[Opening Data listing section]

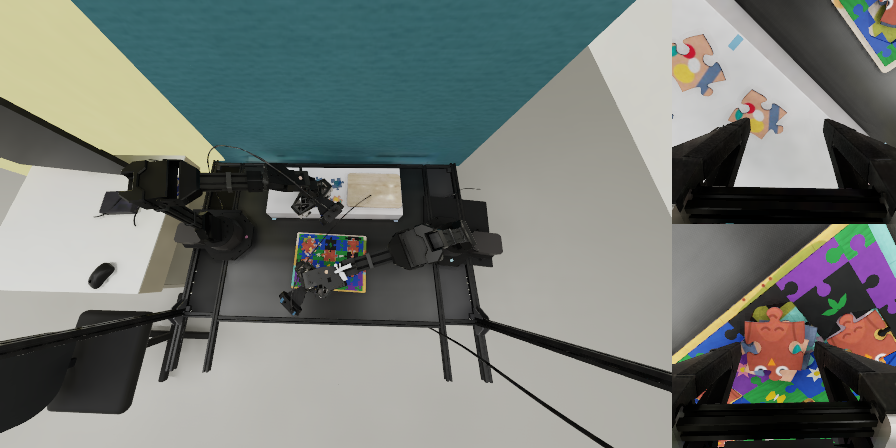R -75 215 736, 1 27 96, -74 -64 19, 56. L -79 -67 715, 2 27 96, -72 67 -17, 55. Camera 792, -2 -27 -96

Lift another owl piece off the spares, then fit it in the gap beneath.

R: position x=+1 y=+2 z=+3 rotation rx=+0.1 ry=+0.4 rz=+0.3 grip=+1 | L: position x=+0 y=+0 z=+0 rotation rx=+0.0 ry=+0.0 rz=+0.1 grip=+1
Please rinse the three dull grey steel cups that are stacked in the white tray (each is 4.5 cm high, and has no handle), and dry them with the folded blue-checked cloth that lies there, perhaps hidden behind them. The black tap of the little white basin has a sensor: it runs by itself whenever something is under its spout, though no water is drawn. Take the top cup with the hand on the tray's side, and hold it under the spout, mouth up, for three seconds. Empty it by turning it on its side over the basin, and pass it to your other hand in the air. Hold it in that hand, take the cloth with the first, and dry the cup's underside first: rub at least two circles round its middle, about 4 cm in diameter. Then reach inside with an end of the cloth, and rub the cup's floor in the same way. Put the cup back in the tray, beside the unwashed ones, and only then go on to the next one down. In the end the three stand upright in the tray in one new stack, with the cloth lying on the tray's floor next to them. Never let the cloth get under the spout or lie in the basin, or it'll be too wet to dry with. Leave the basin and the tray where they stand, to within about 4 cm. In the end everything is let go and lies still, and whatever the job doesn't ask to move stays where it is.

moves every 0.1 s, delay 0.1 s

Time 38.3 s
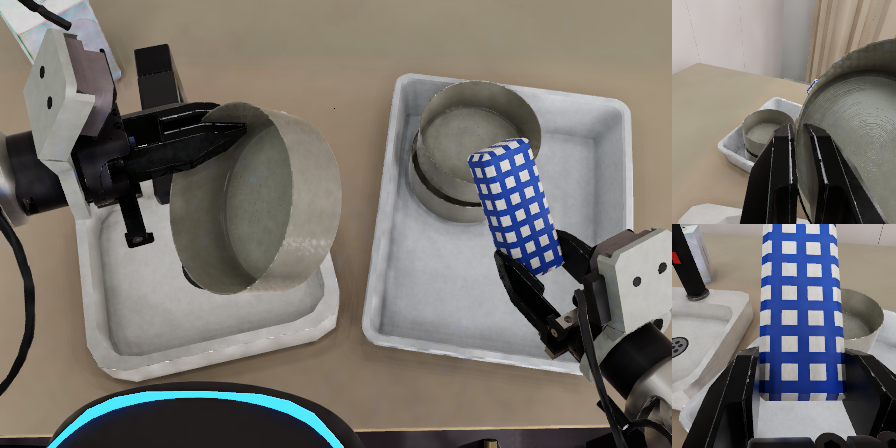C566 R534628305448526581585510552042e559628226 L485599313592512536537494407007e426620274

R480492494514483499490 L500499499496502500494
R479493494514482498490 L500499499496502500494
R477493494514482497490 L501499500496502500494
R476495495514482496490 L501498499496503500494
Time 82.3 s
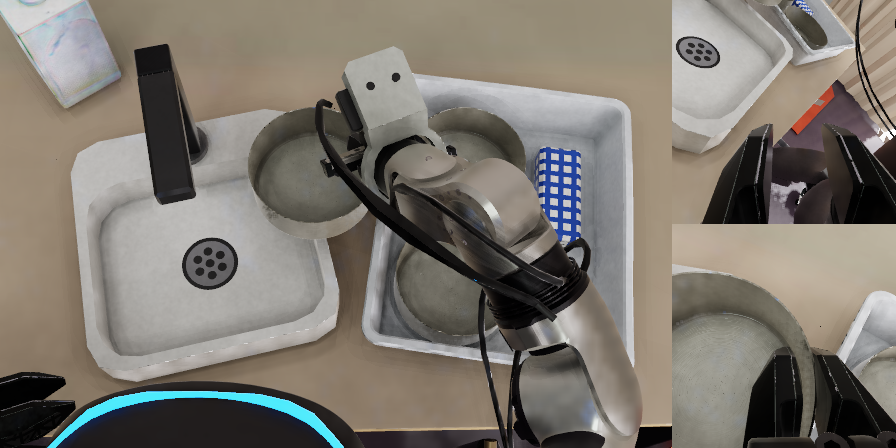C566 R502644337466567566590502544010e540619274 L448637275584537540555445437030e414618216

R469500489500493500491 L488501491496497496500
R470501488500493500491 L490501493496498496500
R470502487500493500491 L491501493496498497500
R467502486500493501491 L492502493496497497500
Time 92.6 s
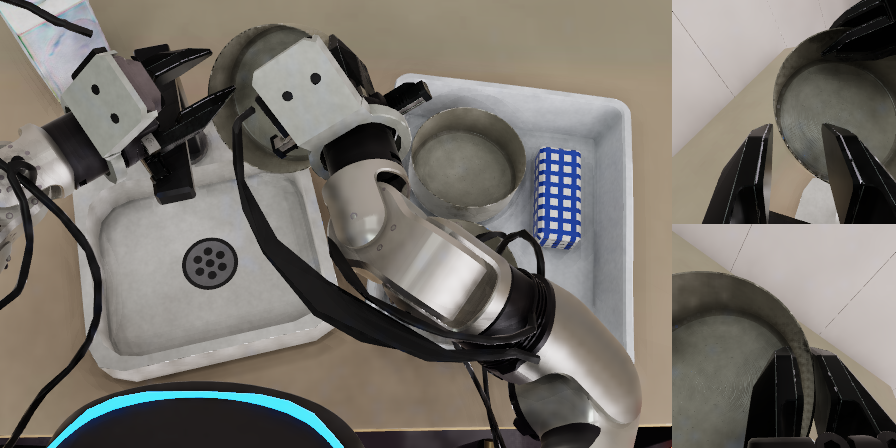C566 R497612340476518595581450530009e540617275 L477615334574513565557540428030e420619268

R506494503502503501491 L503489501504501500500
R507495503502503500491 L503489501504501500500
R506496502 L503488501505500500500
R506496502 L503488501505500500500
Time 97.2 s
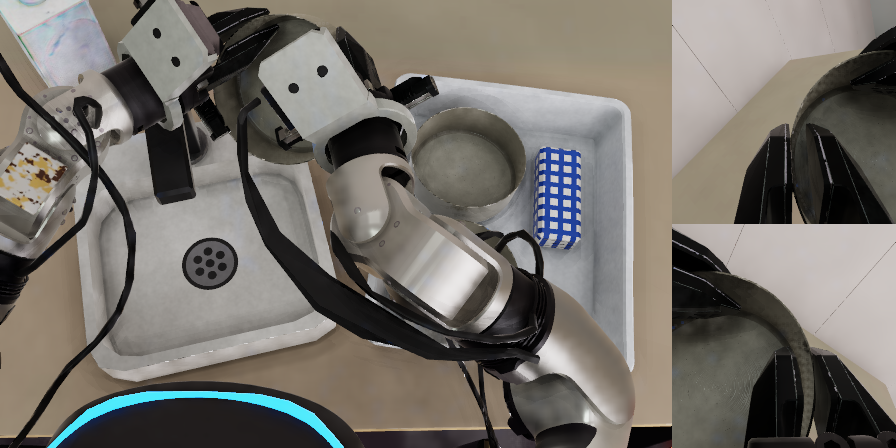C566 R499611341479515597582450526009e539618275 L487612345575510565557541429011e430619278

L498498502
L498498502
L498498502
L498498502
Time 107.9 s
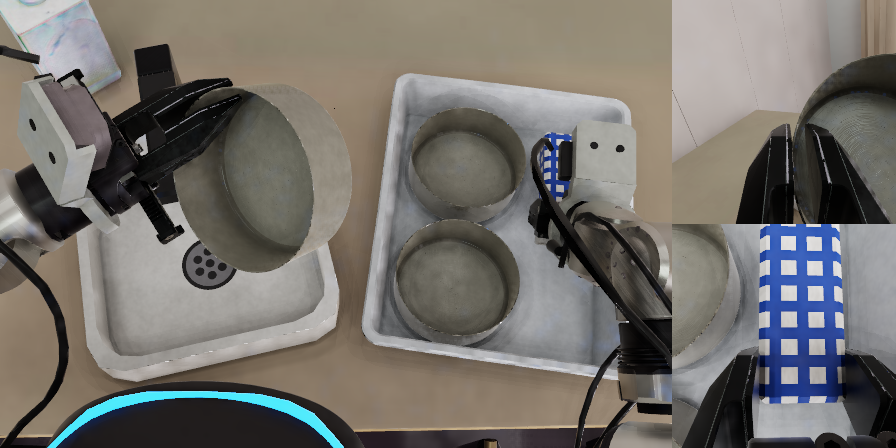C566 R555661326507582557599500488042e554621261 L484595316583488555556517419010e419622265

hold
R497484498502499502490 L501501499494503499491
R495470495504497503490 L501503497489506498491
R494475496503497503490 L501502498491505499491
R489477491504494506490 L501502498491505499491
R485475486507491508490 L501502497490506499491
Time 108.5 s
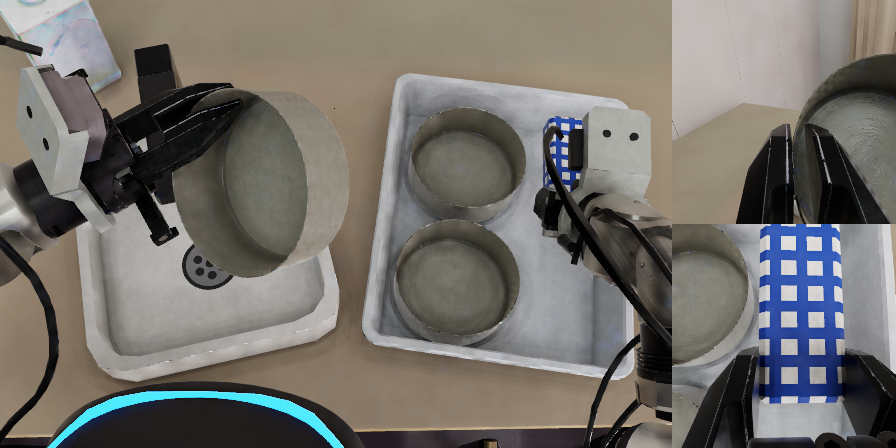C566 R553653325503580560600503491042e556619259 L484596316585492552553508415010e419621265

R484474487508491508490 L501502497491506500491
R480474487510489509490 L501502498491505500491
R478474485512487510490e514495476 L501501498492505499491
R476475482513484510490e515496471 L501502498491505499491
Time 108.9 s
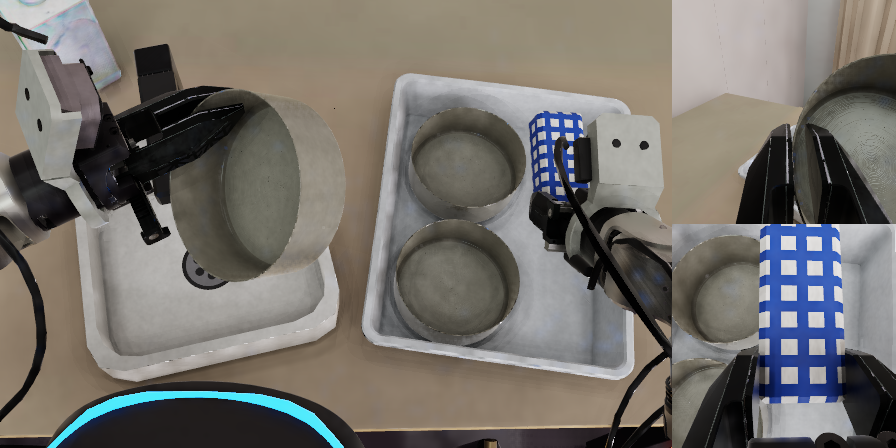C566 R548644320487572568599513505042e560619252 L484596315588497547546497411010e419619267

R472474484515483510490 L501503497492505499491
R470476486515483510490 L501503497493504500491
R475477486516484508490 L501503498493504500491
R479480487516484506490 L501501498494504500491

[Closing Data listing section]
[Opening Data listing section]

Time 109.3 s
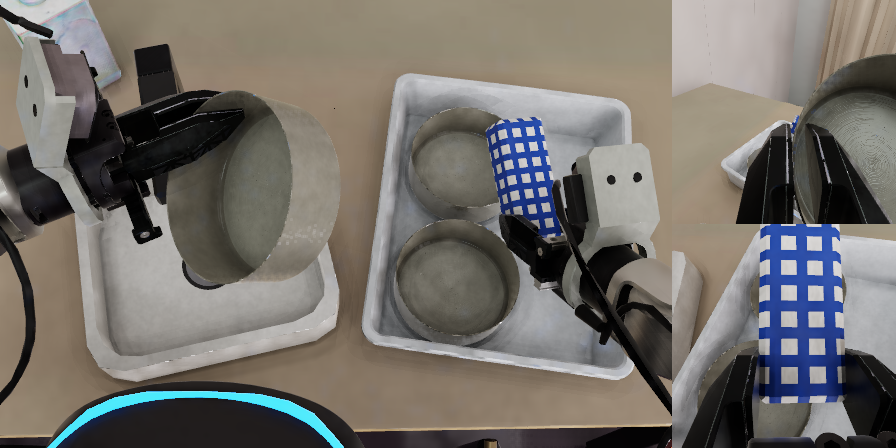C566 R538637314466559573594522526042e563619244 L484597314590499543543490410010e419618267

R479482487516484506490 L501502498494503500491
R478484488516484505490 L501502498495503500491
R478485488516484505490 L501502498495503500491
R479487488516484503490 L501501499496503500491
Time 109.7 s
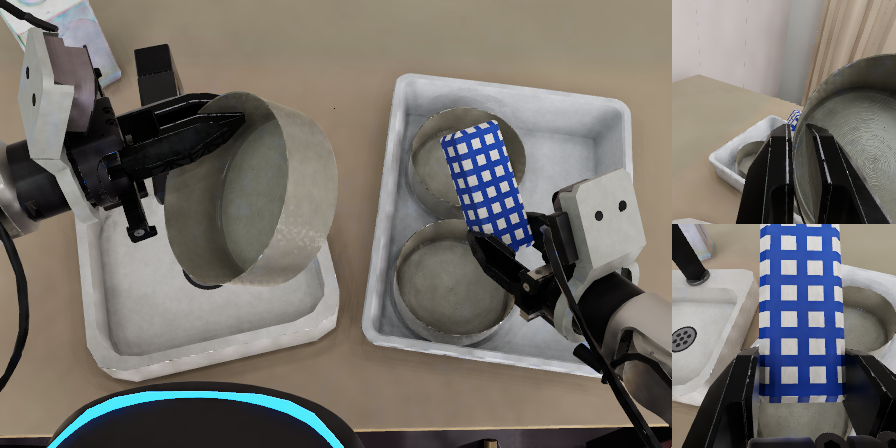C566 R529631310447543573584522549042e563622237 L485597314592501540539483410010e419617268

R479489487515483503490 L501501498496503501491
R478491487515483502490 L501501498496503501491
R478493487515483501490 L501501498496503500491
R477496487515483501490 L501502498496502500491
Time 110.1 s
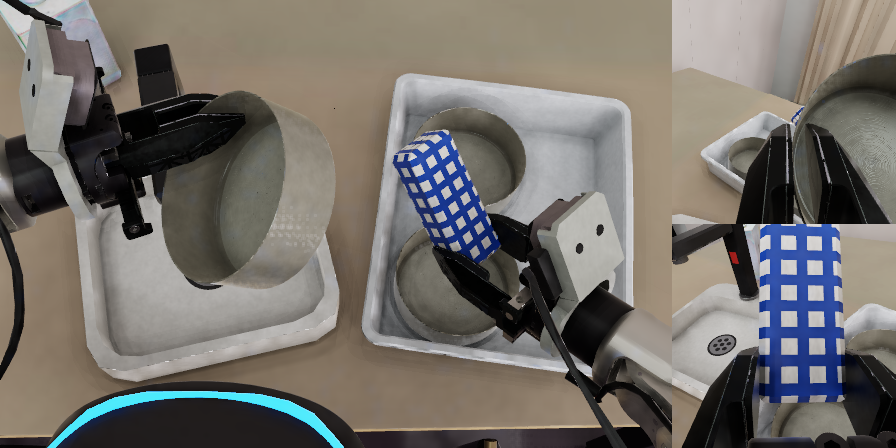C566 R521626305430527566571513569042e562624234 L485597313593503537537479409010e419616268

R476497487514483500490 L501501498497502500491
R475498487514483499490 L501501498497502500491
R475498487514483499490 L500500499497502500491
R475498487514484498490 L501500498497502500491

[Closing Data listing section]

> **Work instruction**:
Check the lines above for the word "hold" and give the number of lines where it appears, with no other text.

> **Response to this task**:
2